Antarctic marine animals and plants have adapted to their unique environment. The seawater is cold, but the range varies little between seasons, and the amount of sediment entering the sea from the land is small and restricted to the time of the summer melt. As a result of their adaptation, the coastal marine plants and animals in Antarctica may vary from temperate species in their susceptibility to contaminants.
In the mid to late 1990s an intensive and multidisciplinary study of the potential impacts of nearshore marine contamination was initiated at Casey, and a diving program was established to facilitate the in-water collection of samples, establishment of experiments, and deployment of equipment.

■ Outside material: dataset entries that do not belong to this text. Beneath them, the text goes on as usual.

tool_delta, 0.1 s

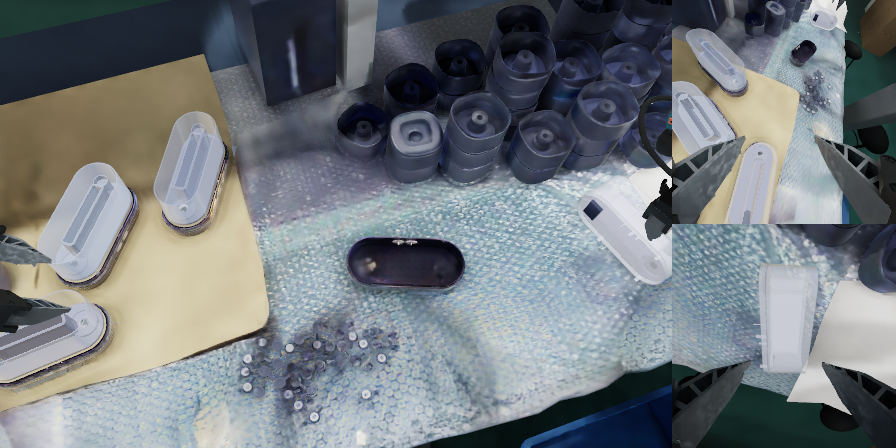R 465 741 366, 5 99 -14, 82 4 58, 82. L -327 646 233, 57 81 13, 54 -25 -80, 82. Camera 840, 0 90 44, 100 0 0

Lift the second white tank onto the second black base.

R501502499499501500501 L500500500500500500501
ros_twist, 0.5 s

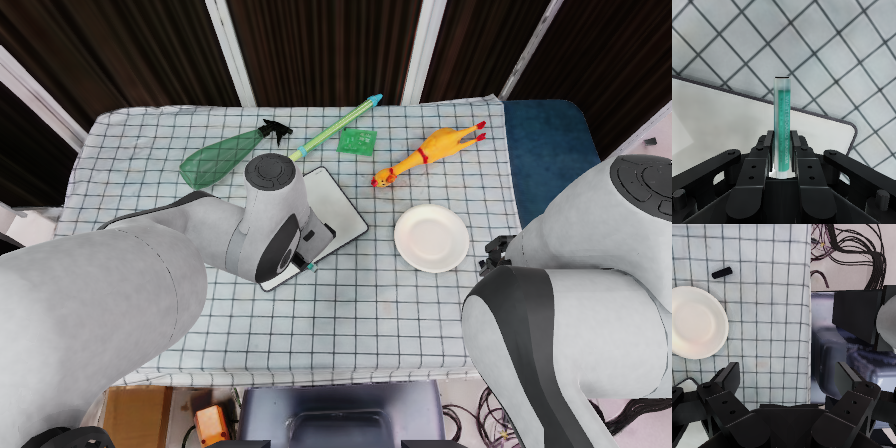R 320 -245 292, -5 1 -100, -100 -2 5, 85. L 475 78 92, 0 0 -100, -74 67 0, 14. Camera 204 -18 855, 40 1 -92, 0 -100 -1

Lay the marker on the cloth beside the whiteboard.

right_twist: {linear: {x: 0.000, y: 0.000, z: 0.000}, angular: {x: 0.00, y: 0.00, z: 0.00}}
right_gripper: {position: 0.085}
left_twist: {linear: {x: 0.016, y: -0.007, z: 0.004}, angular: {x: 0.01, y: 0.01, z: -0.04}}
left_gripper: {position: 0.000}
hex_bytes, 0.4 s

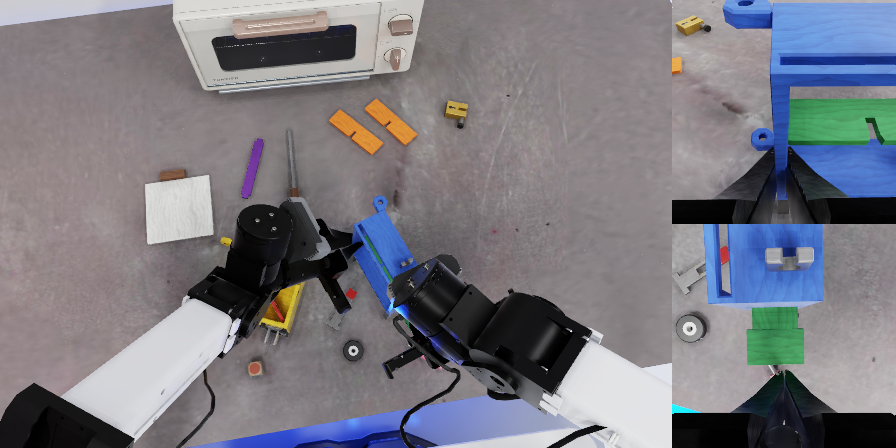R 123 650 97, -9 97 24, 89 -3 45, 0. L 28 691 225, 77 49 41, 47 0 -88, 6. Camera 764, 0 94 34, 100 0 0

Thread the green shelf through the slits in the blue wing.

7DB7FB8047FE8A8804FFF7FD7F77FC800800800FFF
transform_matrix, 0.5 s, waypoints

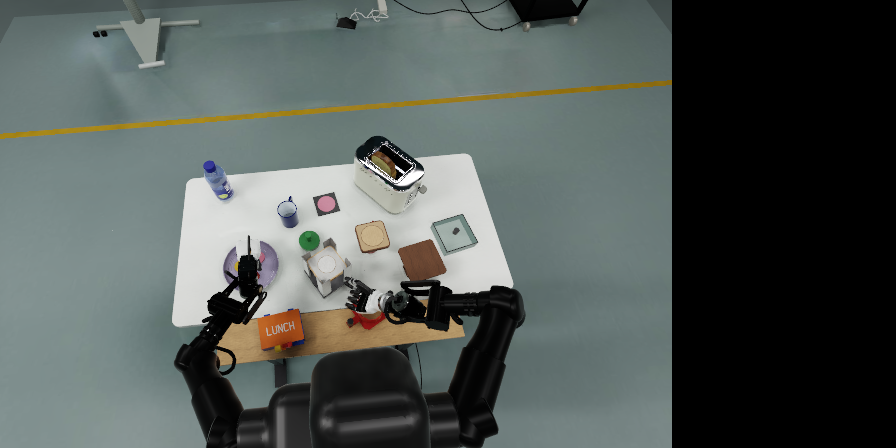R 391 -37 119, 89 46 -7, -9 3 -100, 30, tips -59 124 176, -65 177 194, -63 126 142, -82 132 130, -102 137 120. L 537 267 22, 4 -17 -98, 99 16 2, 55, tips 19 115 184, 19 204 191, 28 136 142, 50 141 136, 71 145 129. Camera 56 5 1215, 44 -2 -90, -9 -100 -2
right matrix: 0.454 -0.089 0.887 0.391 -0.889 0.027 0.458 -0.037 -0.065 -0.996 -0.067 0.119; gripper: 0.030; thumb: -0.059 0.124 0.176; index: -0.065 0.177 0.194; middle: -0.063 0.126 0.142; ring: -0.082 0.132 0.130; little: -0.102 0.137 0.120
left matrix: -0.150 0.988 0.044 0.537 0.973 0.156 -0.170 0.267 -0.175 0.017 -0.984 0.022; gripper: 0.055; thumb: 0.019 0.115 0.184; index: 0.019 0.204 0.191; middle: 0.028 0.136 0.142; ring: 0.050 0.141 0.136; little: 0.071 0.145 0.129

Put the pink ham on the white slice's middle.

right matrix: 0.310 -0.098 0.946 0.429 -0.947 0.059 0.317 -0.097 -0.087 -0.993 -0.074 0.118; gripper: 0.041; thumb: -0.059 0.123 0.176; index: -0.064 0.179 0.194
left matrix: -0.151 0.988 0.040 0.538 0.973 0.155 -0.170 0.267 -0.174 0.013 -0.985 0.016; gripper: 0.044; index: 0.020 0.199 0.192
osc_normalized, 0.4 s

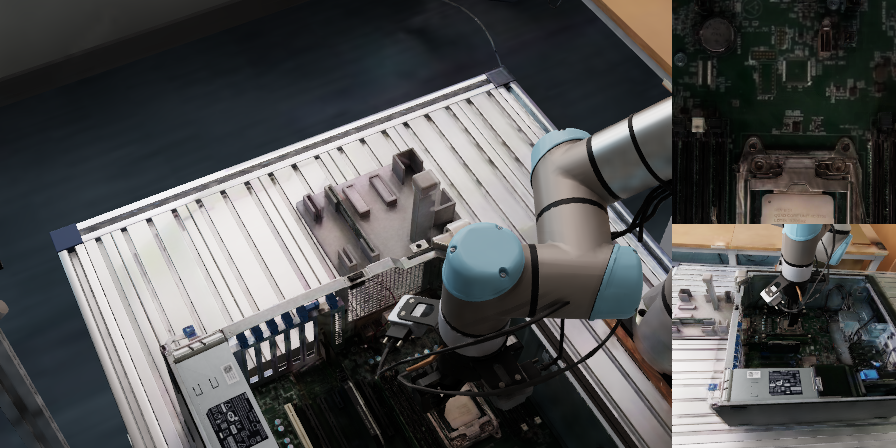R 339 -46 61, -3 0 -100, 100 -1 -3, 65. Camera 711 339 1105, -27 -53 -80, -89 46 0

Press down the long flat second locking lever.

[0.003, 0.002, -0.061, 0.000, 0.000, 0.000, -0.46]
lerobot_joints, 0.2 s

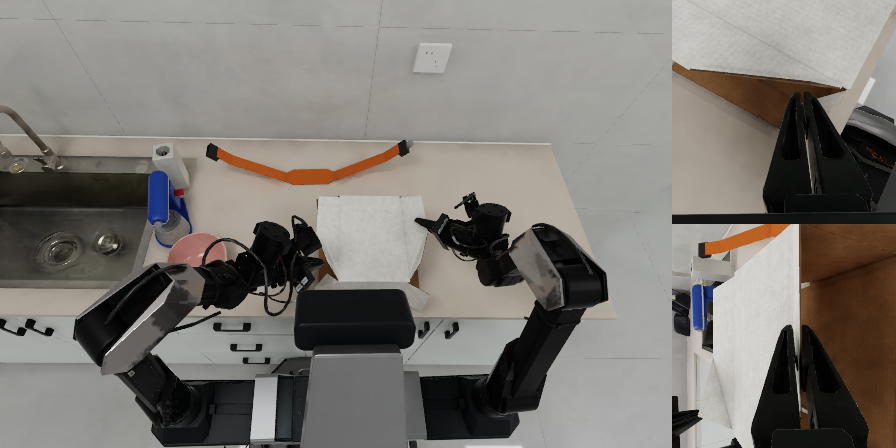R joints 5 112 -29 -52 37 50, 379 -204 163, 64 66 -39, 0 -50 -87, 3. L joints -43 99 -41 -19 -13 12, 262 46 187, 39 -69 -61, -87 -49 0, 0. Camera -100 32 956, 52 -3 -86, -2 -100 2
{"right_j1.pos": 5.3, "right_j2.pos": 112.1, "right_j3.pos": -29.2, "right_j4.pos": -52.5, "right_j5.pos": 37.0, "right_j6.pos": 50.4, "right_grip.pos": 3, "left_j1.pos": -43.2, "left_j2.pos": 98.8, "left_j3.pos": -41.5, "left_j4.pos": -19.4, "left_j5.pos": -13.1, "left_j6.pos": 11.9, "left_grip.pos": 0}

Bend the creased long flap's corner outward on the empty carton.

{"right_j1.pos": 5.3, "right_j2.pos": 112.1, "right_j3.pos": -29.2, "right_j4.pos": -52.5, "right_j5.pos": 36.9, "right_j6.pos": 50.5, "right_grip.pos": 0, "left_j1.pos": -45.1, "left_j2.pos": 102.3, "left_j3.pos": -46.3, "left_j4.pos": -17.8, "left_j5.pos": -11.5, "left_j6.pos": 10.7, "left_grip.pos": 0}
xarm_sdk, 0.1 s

In our research at Casey, marine benthic (sea floor) communities are compared at sites close to the old refuse tips and at sites nearby that are outside the influence of contamination (i.e. clean sites). Our aim is to determine whether contamination is responsible for changes in the diversity and distribution of species in two different communities:
- those animals that live within the marine sediments
- those plants and animals that live in association with the subtidal rocky reefs.
A major component of this research involves the collection and identification of the various marine plants and animals that are encountered around Casey.
Marine sediment communities
Soft sediments (sand, mud and silt) are found within most of the bays along the coast of Antarctica. The origin of the sediment is both terrestrial (from the land) and biological (remnants and by-products of marine plants and animals). A variety of small animals live within the sediment (infauna) and on its surface (epifauna), feeding on each other and on the organic matter that occurs in the sediment. Communities such as these are commonly used throughout the world as indicators of contamination.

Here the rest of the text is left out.